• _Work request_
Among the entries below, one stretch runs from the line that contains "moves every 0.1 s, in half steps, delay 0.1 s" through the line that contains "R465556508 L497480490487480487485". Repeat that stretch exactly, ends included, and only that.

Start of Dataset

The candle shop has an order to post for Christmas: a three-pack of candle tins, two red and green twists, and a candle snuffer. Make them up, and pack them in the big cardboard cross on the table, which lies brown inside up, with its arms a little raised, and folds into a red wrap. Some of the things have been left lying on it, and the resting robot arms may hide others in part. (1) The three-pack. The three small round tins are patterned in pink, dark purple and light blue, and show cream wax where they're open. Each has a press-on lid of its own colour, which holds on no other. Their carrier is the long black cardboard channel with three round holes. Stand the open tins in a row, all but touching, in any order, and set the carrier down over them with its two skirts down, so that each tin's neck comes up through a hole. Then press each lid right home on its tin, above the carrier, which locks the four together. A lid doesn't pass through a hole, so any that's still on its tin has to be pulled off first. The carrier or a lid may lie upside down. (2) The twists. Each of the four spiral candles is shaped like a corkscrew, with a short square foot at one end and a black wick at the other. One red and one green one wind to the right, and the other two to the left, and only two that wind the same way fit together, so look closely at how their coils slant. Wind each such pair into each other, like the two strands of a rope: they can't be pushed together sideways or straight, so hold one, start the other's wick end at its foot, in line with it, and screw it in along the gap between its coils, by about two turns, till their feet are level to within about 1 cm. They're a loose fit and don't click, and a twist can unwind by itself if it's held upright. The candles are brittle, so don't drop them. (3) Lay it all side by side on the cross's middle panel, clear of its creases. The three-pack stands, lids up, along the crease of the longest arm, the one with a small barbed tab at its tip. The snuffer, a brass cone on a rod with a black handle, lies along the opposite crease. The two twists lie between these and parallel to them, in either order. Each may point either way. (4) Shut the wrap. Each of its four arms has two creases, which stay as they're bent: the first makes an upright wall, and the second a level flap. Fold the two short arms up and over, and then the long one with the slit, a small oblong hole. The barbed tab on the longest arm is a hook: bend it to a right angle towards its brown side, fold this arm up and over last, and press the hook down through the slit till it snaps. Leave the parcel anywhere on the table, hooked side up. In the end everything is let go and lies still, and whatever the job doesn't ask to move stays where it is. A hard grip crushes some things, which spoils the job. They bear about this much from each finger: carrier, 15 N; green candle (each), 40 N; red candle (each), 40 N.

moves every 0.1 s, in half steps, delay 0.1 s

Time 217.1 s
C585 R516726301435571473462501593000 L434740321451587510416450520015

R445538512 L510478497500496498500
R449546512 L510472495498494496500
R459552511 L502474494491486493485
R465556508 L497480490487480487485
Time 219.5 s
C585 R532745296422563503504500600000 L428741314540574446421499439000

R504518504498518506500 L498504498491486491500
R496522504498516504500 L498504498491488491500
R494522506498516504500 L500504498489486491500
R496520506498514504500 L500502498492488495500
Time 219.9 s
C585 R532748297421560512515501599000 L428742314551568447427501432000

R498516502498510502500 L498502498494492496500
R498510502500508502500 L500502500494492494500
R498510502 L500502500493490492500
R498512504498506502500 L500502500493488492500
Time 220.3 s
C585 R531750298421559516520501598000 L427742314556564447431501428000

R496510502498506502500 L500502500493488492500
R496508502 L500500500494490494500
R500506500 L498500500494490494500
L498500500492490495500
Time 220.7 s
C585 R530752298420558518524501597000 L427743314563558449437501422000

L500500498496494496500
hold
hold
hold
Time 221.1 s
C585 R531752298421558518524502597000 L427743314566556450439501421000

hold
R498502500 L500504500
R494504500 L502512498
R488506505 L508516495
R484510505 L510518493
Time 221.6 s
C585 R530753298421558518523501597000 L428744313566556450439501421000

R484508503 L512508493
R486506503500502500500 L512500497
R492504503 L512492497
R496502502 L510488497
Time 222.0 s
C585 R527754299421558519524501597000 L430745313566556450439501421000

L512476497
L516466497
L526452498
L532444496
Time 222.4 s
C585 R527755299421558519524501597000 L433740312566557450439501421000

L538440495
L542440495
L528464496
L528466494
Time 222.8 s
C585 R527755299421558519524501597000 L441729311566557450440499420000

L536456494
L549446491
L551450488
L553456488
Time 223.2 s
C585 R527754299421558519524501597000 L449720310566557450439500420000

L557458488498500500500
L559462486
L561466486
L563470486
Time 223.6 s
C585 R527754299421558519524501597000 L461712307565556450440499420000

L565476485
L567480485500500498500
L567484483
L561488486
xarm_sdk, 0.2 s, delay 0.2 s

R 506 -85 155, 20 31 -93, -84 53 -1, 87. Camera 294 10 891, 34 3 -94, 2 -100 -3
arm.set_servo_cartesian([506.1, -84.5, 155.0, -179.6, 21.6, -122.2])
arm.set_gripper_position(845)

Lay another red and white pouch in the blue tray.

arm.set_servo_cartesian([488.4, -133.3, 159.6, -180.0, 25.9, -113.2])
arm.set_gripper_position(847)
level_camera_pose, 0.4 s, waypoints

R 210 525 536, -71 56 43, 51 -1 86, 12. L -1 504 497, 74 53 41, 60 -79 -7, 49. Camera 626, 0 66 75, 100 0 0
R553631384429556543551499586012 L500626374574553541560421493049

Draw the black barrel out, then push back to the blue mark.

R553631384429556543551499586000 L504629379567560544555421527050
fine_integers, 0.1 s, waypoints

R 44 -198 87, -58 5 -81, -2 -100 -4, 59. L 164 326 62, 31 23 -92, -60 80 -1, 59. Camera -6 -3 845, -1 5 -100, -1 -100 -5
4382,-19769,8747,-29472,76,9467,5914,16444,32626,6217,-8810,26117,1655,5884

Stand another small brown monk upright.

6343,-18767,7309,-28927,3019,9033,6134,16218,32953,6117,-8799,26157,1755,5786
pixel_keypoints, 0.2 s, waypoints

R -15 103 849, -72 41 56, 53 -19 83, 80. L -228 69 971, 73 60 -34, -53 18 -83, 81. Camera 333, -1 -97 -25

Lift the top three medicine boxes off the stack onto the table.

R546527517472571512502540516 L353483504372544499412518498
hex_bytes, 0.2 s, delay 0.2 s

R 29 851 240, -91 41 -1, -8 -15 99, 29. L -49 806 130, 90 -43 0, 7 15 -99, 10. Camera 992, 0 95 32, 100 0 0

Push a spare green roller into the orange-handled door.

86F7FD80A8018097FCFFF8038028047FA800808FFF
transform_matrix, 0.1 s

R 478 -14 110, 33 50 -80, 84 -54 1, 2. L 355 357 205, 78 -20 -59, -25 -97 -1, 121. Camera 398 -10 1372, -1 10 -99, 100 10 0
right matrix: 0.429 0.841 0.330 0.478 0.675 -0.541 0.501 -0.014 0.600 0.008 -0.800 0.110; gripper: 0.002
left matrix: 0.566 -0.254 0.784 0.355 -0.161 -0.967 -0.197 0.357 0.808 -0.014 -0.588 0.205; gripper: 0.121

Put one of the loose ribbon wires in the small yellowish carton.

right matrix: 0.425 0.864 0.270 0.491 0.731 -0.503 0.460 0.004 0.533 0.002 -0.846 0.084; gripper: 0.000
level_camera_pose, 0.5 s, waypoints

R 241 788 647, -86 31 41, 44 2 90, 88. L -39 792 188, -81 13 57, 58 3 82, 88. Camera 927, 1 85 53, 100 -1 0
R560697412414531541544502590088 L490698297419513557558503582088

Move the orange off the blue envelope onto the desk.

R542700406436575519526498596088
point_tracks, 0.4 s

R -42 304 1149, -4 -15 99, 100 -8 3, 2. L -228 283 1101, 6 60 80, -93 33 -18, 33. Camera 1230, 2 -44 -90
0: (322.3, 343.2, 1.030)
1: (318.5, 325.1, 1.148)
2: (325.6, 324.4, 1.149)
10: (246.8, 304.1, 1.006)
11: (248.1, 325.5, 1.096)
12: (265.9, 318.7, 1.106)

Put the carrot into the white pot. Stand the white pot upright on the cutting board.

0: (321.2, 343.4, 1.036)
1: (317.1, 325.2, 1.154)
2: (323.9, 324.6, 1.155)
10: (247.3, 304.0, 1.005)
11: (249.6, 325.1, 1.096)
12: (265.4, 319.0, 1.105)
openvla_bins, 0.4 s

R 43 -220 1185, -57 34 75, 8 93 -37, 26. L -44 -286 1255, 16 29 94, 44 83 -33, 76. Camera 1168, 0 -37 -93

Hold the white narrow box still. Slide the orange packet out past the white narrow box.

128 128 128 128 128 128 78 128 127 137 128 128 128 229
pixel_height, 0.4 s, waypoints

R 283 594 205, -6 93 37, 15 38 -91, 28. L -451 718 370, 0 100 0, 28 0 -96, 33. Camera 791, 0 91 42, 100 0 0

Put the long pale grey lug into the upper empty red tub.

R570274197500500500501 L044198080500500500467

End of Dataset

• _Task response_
moves every 0.1 s, in half steps, delay 0.1 s

Time 217.1 s
C585 R516726301435571473462501593000 L434740321451587510416450520015

R445538512 L510478497500496498500
R449546512 L510472495498494496500
R459552511 L502474494491486493485
R465556508 L497480490487480487485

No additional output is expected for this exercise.